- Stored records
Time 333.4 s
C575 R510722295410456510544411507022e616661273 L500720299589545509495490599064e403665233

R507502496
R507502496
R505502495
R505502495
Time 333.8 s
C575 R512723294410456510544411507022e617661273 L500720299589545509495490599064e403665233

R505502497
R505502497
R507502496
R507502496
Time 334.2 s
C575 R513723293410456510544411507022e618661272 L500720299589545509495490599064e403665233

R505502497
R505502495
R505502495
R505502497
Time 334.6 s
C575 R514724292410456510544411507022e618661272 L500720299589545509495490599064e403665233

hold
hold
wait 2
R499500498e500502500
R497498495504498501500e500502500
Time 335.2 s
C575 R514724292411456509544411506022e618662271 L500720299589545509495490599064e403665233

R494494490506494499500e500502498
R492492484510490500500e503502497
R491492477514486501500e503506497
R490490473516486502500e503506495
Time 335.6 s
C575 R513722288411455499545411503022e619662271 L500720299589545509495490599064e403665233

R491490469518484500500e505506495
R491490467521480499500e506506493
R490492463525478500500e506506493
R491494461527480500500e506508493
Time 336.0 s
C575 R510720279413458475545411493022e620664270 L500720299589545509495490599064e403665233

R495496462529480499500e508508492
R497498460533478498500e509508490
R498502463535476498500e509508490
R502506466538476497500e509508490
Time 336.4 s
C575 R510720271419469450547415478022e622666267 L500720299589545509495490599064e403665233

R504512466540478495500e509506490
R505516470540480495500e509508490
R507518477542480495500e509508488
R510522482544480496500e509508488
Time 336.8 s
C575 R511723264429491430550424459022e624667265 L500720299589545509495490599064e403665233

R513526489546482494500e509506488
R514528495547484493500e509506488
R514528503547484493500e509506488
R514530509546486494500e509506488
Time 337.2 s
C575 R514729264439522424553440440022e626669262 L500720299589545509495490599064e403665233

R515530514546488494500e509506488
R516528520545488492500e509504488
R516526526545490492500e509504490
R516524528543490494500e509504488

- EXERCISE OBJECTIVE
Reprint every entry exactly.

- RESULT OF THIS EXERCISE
Time 333.4 s
C575 R510722295410456510544411507022e616661273 L500720299589545509495490599064e403665233

R507502496
R507502496
R505502495
R505502495
Time 333.8 s
C575 R512723294410456510544411507022e617661273 L500720299589545509495490599064e403665233

R505502497
R505502497
R507502496
R507502496
Time 334.2 s
C575 R513723293410456510544411507022e618661272 L500720299589545509495490599064e403665233

R505502497
R505502495
R505502495
R505502497
Time 334.6 s
C575 R514724292410456510544411507022e618661272 L500720299589545509495490599064e403665233

hold
hold
wait 2
R499500498e500502500
R497498495504498501500e500502500
Time 335.2 s
C575 R514724292411456509544411506022e618662271 L500720299589545509495490599064e403665233

R494494490506494499500e500502498
R492492484510490500500e503502497
R491492477514486501500e503506497
R490490473516486502500e503506495
Time 335.6 s
C575 R513722288411455499545411503022e619662271 L500720299589545509495490599064e403665233

R491490469518484500500e505506495
R491490467521480499500e506506493
R490492463525478500500e506506493
R491494461527480500500e506508493
Time 336.0 s
C575 R510720279413458475545411493022e620664270 L500720299589545509495490599064e403665233

R495496462529480499500e508508492
R497498460533478498500e509508490
R498502463535476498500e509508490
R502506466538476497500e509508490
Time 336.4 s
C575 R510720271419469450547415478022e622666267 L500720299589545509495490599064e403665233

R504512466540478495500e509506490
R505516470540480495500e509508490
R507518477542480495500e509508488
R510522482544480496500e509508488
Time 336.8 s
C575 R511723264429491430550424459022e624667265 L500720299589545509495490599064e403665233

R513526489546482494500e509506488
R514528495547484493500e509506488
R514528503547484493500e509506488
R514530509546486494500e509506488
Time 337.2 s
C575 R514729264439522424553440440022e626669262 L500720299589545509495490599064e403665233

R515530514546488494500e509506488
R516528520545488492500e509504488
R516526526545490492500e509504490
R516524528543490494500e509504488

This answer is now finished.